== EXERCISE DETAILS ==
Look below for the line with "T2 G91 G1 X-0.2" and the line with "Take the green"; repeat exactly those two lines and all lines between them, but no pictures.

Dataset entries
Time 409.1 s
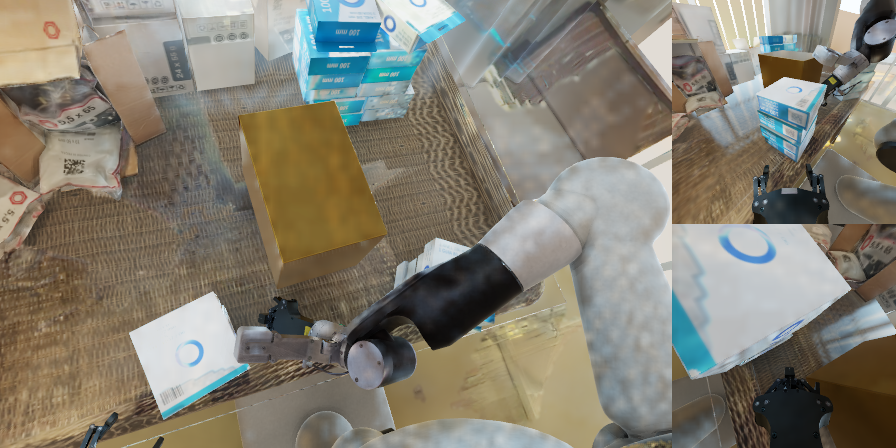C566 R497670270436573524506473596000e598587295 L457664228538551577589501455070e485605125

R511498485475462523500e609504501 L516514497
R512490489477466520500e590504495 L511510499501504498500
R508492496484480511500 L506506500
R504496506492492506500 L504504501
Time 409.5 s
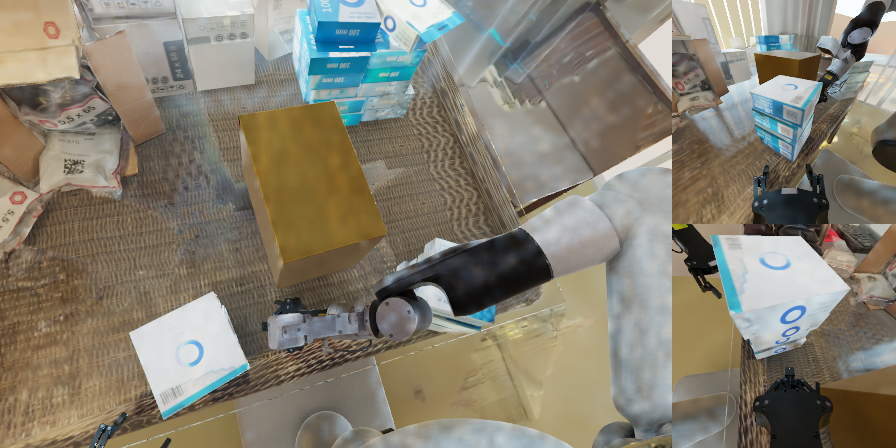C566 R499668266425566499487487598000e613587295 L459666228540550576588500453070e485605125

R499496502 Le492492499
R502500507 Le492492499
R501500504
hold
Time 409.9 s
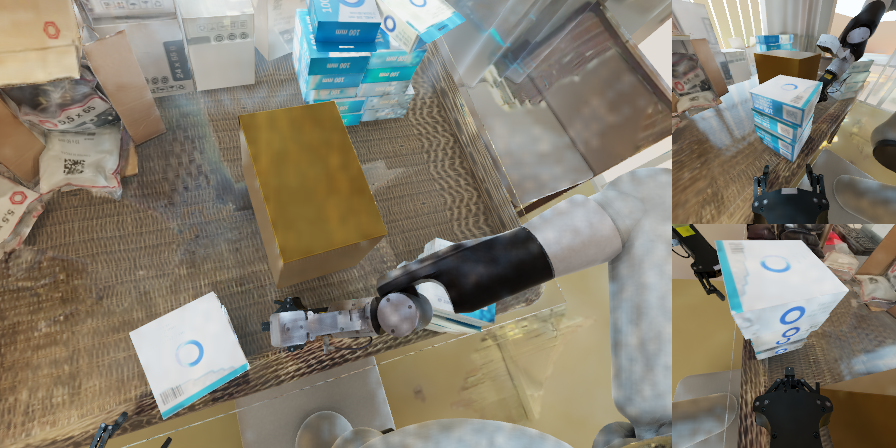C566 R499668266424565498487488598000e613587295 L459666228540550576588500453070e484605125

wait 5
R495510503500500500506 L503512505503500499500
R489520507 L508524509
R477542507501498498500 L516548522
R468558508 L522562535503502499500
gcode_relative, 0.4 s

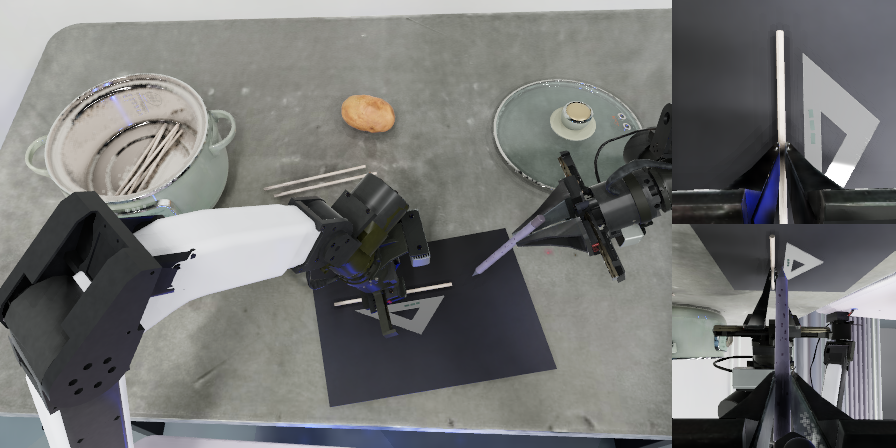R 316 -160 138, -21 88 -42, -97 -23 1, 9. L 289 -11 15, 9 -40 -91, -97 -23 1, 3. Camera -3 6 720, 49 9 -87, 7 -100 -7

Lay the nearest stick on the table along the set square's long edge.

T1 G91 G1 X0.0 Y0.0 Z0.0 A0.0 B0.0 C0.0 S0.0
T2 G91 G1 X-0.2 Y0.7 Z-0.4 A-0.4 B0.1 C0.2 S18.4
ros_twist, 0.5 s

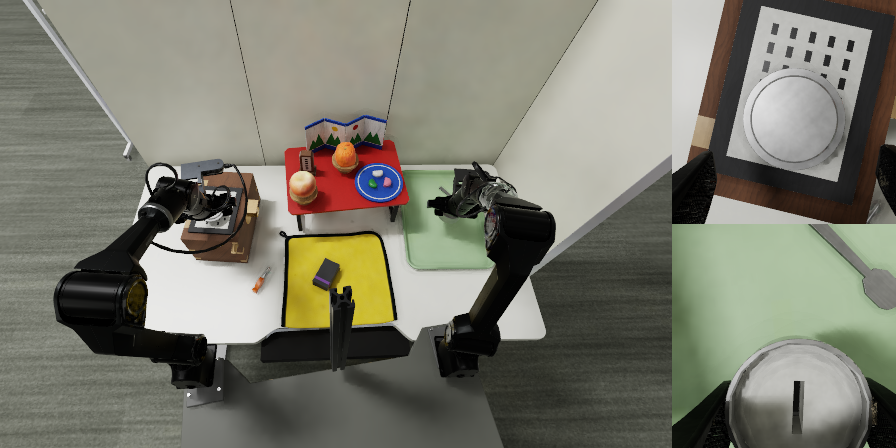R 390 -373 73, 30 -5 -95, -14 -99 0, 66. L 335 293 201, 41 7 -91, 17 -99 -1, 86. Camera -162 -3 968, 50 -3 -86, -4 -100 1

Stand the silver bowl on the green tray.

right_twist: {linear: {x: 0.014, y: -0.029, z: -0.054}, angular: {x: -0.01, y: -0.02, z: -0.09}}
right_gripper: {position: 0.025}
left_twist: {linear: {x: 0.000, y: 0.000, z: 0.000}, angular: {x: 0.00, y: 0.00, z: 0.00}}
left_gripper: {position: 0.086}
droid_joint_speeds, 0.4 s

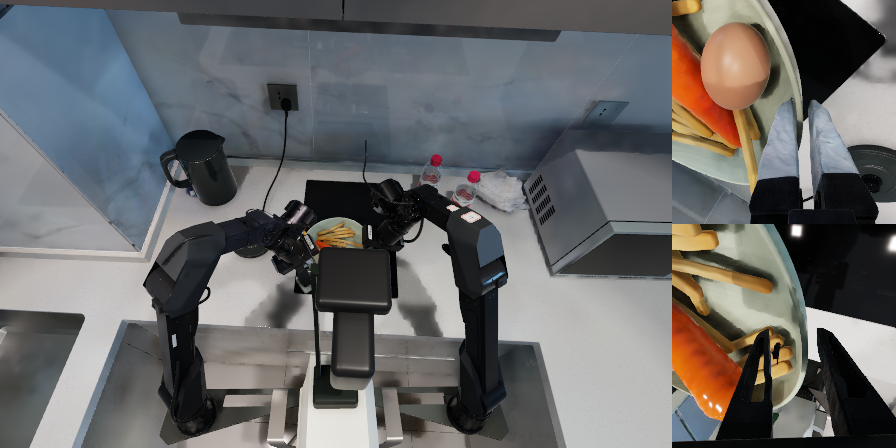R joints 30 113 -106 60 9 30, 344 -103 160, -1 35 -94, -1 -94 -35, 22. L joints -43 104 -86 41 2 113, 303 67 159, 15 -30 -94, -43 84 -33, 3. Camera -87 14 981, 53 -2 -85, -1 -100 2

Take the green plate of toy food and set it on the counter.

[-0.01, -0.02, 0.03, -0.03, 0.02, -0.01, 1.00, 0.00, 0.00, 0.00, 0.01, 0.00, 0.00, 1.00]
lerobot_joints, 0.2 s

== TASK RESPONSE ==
T2 G91 G1 X-0.2 Y0.7 Z-0.4 A-0.4 B0.1 C0.2 S18.4
ros_twist, 0.5 s

R 390 -373 73, 30 -5 -95, -14 -99 0, 66. L 335 293 201, 41 7 -91, 17 -99 -1, 86. Camera -162 -3 968, 50 -3 -86, -4 -100 1

Stand the silver bowl on the green tray.

right_twist: {linear: {x: 0.014, y: -0.029, z: -0.054}, angular: {x: -0.01, y: -0.02, z: -0.09}}
right_gripper: {position: 0.025}
left_twist: {linear: {x: 0.000, y: 0.000, z: 0.000}, angular: {x: 0.00, y: 0.00, z: 0.00}}
left_gripper: {position: 0.086}
droid_joint_speeds, 0.4 s

R joints 30 113 -106 60 9 30, 344 -103 160, -1 35 -94, -1 -94 -35, 22. L joints -43 104 -86 41 2 113, 303 67 159, 15 -30 -94, -43 84 -33, 3. Camera -87 14 981, 53 -2 -85, -1 -100 2

Take the green plate of toy food and set it on the counter.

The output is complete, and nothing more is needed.